L'impatto di cambiamenti climatici, alluvioni e temporali improvvisi dopo giorni di caldo intenso, quest'anno si fa sentire in modo sempre più pesante sulla vendemmia. La produzione di vino cala infatti a 44 milioni di ettolitri, segnando una discesa del 12% rispetto all'anno scorso, quando era arrivata a 50 milioni di ettolitri.
Questo il quadro disegnato dalle previsioni messe a punto da Osservatorio Assoenologi, Ismea e Unione Italiana Vini (Uiv), e presentate al Ministero dell'Agricoltura, della Sovranità Alimentare e delle Foreste (Masaf) lo scorso 12 settembre.
Secondo l'analisi, la prossima vendemmia potrebbe essere la più "leggera" degli ultimi sei anni, quella che ci vede lasciare il primo posto, che potrebbe andare alla Francia. Ed ecco perché si pensa quindi di puntare sulla qualità piuttosto che sulla quantità, dal momento che a preoccupare non è tanto la frenata della produzione quanto il decremento dei consumi di vino.
L'effetto più importante sulla vendemmia quest'anno è da addebitare ai cambiamenti climatici: c'è stato un incremento del 70% di pioggia, e per di più nelle giornate più importanti per i trattamenti contro le fitopatie.

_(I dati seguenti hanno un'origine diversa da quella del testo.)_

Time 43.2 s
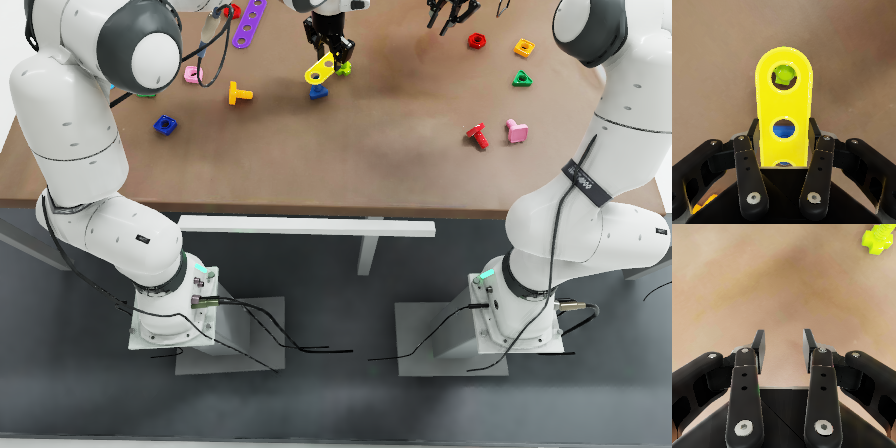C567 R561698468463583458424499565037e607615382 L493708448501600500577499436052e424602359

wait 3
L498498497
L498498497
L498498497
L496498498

Un elemento questo che ha comportato "importanti differenze" tra regioni. Al Nord Ovest c'è stata la ripresa della Lombardia con un aumento del 15%, nel Nord Est a trainare è il Veneto con 13 milioni di ettolitri, e un più 5%. Al Sud la vendemmia sarà "povera": le aree peggiori riguardano l'Abruzzo (meno 40%), il Molise (meno 45%), la Calabria (meno 32%), la Campania (meno 30%), la Sicilia (meno 30%).
Il settore - in base ai calcoli della Coldiretti - ha a disposizione una "popolazione" di 1,5 milioni di persone impegnate nei campi, nelle cantine e nella distribuzione, e nelle attività collegate, come l'enoturismo le bioenergie.

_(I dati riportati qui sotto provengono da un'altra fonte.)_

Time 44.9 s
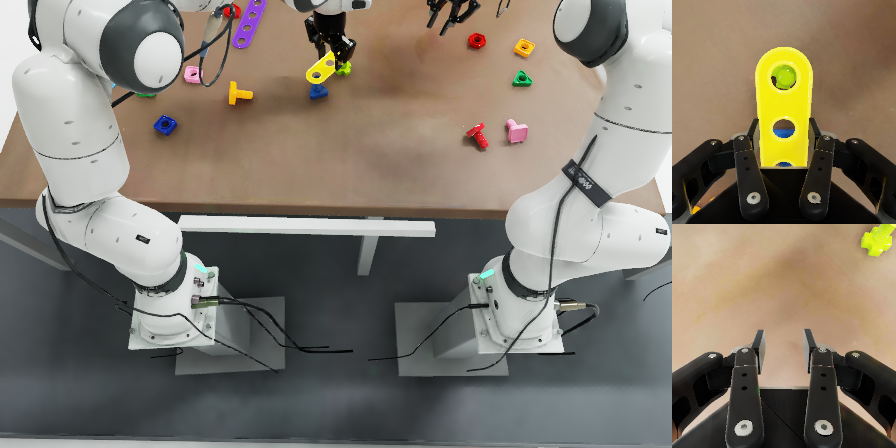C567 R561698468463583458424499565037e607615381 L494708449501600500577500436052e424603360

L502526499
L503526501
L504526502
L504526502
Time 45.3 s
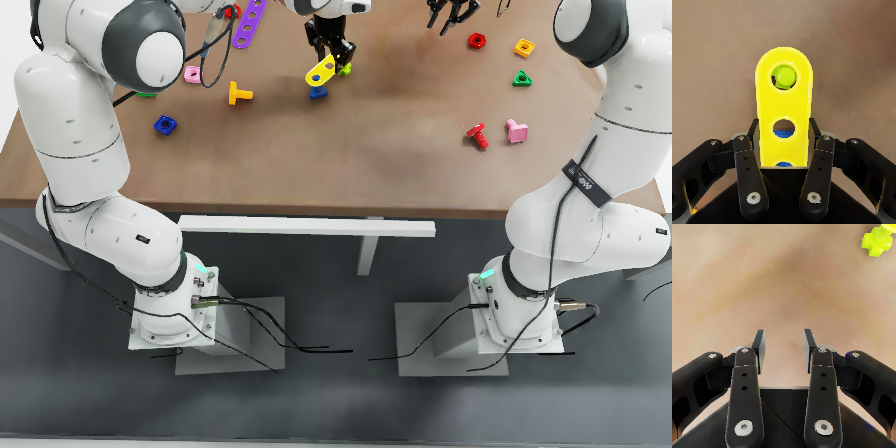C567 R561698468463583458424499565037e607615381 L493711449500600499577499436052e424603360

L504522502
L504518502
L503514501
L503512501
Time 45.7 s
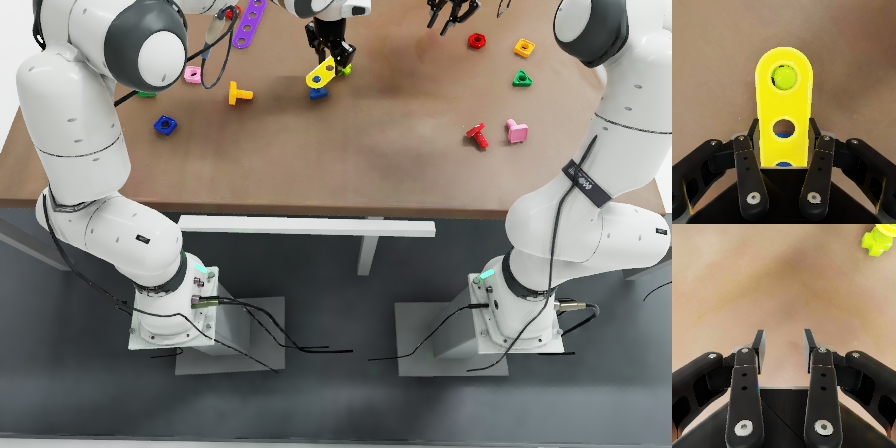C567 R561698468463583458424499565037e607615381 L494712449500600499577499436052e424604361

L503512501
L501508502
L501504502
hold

Per il commissario straordinario di Ismea Livio Proietti "la stima è ormai affidabile, e mostra un calo produttivo che farà sì che quest'anno la Francia, con 45 milioni di ettolitri, ci supererà nella produzione, pur segnando lei stessa un calo del 2% rispetto al 2022".
"Questa annata, difficile e complicata, non sarà però un'eccezione" rilevano il Crea e l'Accademia Italiana della Vite e del Vino. "Occorre investire in ricerca e innovazione per trovare soluzioni ai cambiamenti climatici. Perché sono fenomeni non più occasionali".
La vera sfida però - secondo il presidente dell'Uiv Lamberto Frescobaldi - è quella sui consumi, che sono in calo e che hanno creato un aumento di scorte di vino quasi vicino a quella di una vendemmia ex novo (oltre i 49 milioni di ettolitri). "La medaglia della produzione europea era una medaglia di legno. Vincevamo in termini di quantità ma in termini di valore eravamo sotto la Francia; non era una medaglia d'oro, gliela lasciamo volentieri. Il vero problema è il rallentamento della domanda, che sta deprimendo i listini".
Si tratta - spiega il presidente di Assoenologi Riccardo Cotarella - di "una vendemmia molto complessa, per gli effetti di alluvioni, grandinate e siccità. La fotografia ci indica un calo della produzione significativo ma otterremo vini di buona qualità, con punte d'eccellenza".
Un obiettivo, quello della qualità, che interessa tutto il settore, dal momento che si parla di rinnovamento del "vigneto Italia", anche per diffondere una maggiore conoscenza delle diverse qualità (che sono oltre 3mila). Cosa che dovrà anche portare a rivedere il sistema delle Dop e delle Igp.